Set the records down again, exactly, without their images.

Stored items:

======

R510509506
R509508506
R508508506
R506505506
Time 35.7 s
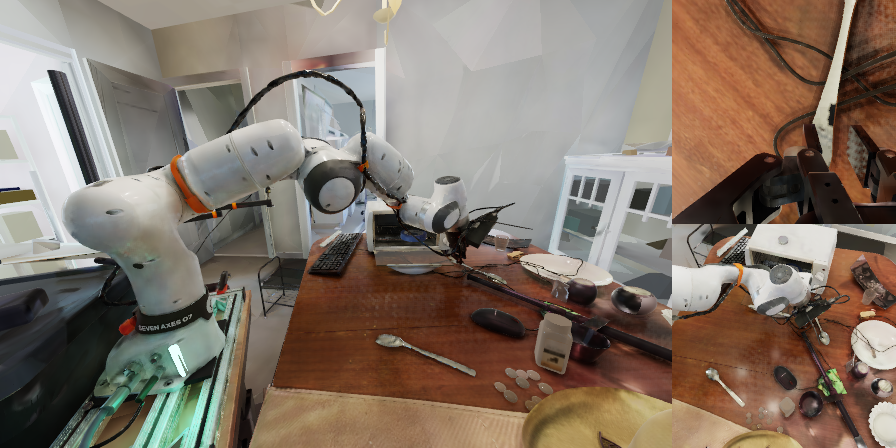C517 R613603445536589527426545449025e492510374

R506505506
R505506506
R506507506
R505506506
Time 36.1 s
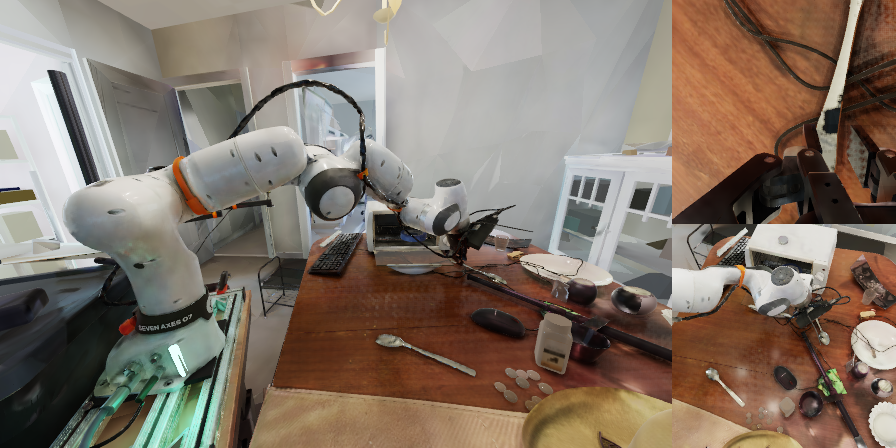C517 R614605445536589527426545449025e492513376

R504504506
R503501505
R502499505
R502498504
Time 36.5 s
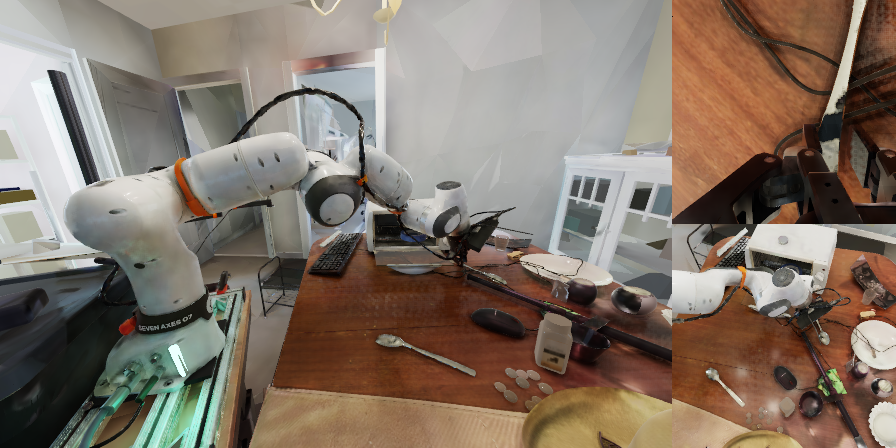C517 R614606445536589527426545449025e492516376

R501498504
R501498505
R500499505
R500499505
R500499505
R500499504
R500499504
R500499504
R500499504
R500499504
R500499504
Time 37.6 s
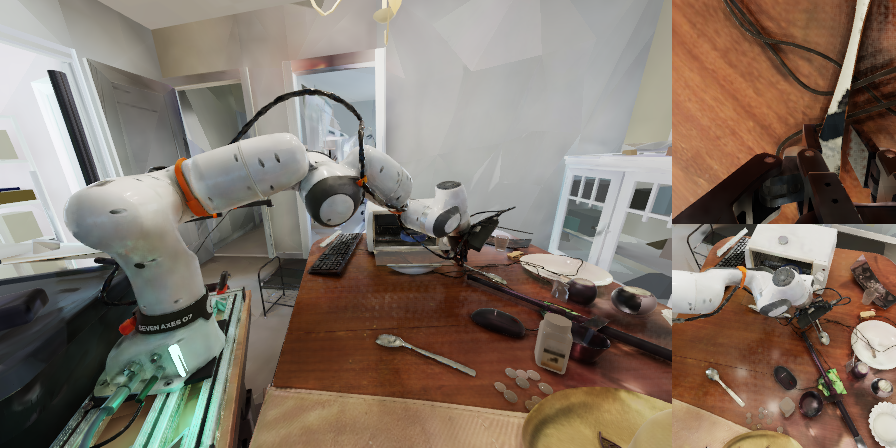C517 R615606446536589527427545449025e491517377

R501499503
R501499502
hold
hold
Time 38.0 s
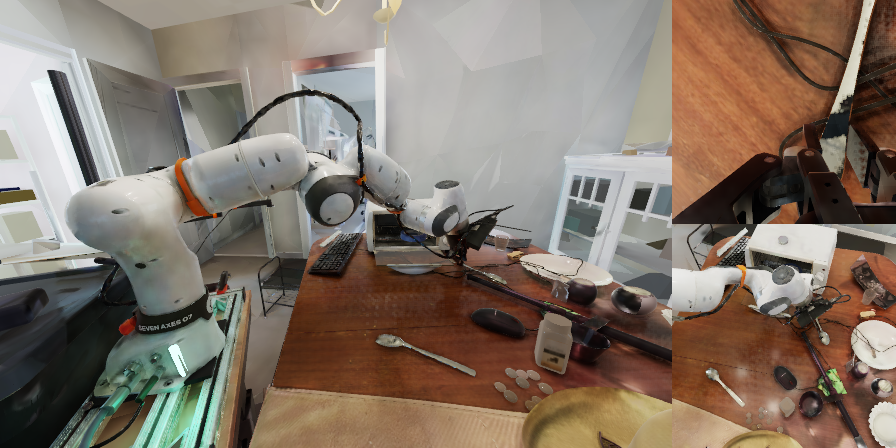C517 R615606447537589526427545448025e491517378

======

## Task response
R510509506
R509508506
R508508506
R506505506
Time 35.7 s
C517 R613603445536589527426545449025e492510374

R506505506
R505506506
R506507506
R505506506
Time 36.1 s
C517 R614605445536589527426545449025e492513376

R504504506
R503501505
R502499505
R502498504
Time 36.5 s
C517 R614606445536589527426545449025e492516376

R501498504
R501498505
R500499505
R500499505
R500499505
R500499504
R500499504
R500499504
R500499504
R500499504
R500499504
Time 37.6 s
C517 R615606446536589527427545449025e491517377

R501499503
R501499502
hold
hold
Time 38.0 s
C517 R615606447537589526427545448025e491517378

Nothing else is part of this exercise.